Um dia, enquanto vagueava pelas ruas, contive-me no ato de murmurar, meio alto, essas sílabas habituais. Num acesso de audácia repeti-as desta outra forma: "Estou salvo. Estou salvo sim…, contanto que não faça a tolice de confessá-lo abertamente!"
Logo que pronunciei estas palavras, senti um arrepio de enregelar-me o coração. Já conhecia aqueles acessos de perversidade ( cuja a natureza tive dificuldade em explicar) e lembrava-me bem de que em nenhuma ocasião me fora possível resistir a eles com êxito. E agora minha própria e casual auto-sugestão de que poderia ser bastante tolo para confessar o assassínio de que me tornara culpado me enfrentava como se fosse o autêntico fantasma daquele a quem eu havia assinado a acenar-me com a morte.

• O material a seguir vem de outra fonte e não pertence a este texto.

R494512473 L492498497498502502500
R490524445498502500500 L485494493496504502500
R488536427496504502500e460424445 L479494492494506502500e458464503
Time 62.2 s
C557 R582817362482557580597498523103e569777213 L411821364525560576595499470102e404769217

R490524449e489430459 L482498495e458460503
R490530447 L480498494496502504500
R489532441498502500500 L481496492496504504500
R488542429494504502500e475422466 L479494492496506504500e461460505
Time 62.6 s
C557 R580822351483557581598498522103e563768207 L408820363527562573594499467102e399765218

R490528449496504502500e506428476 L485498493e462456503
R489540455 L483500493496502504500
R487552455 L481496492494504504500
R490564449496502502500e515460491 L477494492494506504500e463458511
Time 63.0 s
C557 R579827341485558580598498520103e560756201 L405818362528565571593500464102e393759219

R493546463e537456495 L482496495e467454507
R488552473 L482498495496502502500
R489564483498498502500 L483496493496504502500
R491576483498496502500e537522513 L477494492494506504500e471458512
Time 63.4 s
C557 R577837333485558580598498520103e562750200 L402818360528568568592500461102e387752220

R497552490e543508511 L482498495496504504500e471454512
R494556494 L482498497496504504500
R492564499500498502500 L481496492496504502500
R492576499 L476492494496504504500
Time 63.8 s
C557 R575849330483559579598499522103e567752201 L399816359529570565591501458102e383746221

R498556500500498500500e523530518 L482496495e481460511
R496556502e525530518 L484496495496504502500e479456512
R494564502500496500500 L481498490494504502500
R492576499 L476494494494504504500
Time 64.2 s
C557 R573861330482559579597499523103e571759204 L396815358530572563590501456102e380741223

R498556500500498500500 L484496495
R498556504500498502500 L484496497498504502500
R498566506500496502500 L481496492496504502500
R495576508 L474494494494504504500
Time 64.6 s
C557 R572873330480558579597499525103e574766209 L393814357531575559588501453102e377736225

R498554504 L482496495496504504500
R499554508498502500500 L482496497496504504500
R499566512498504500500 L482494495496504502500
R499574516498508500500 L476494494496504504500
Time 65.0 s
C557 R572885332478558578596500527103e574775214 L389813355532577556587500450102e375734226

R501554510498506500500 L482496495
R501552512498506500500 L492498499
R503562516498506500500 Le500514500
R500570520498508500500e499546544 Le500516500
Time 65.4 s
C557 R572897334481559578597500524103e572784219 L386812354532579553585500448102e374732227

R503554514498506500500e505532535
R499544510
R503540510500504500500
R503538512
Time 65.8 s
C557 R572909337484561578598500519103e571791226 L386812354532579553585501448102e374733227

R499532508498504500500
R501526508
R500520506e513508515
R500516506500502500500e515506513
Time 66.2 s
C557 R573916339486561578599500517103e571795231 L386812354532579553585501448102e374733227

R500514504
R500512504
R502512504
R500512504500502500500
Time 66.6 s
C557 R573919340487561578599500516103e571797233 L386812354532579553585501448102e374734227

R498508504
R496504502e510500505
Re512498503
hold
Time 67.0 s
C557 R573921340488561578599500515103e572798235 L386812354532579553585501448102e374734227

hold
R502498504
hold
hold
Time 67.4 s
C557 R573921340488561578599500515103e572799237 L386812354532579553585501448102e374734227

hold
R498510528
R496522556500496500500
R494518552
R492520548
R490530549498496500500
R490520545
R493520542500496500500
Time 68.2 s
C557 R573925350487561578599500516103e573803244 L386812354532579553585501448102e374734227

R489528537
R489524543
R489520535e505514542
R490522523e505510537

A princípio fiz um esforço para afastar da alma semelhante pesadelo. Caminhei mais apressadamente, mais depressa ainda... pus-me por fim a correr. Sentia um desejo enlouquecedor de gritar bem alto. Cada onda sucessiva de pensamento me acabrunhava com novos horrores, porque, ai!, eu bem compreendia, muito bem mesmo, que , na minha situação, pensar era estar perdido. Acelerei ainda mais a minha carreira. Saltava como um louco pelas ruas cheias de gente. Por fim a populaça alvoroçou-se e pôs-se a perseguir-me. Senti então que minha sorte estava consumada. Se tivesse podido arrancar a minha língua, tê-lo-ia feito, mas uma voz rude ressoou em meus ouvidos e uma mão ainda mais rude agarrou-me pelo ombro. Voltei-me, resfolegante. Durante um momento senti todos os transes da sufocação. Tornei-me cego, surdo e atordoado; e depois, creio que algum demônio invisível bateu-me nas costas com a larga palma O segredo há tanto tempo retido irrompeu de minha alma. Dizem que me exprimi com perfeita clareza, embora com assinada ênfase e apaixonada precipitação, como se temesse uma interrupção antes de concluir as frases breves mas repletas de importância que me entregavam ao carrasco e ao inferno.
Tendo relatado tudo quanto era preciso para a plena prova judicial; desmaiei. Que me resta a dizer? Hoje suporto estas cadeias e estou aqui! Amanhã estarei livre de ferros! Mas onde?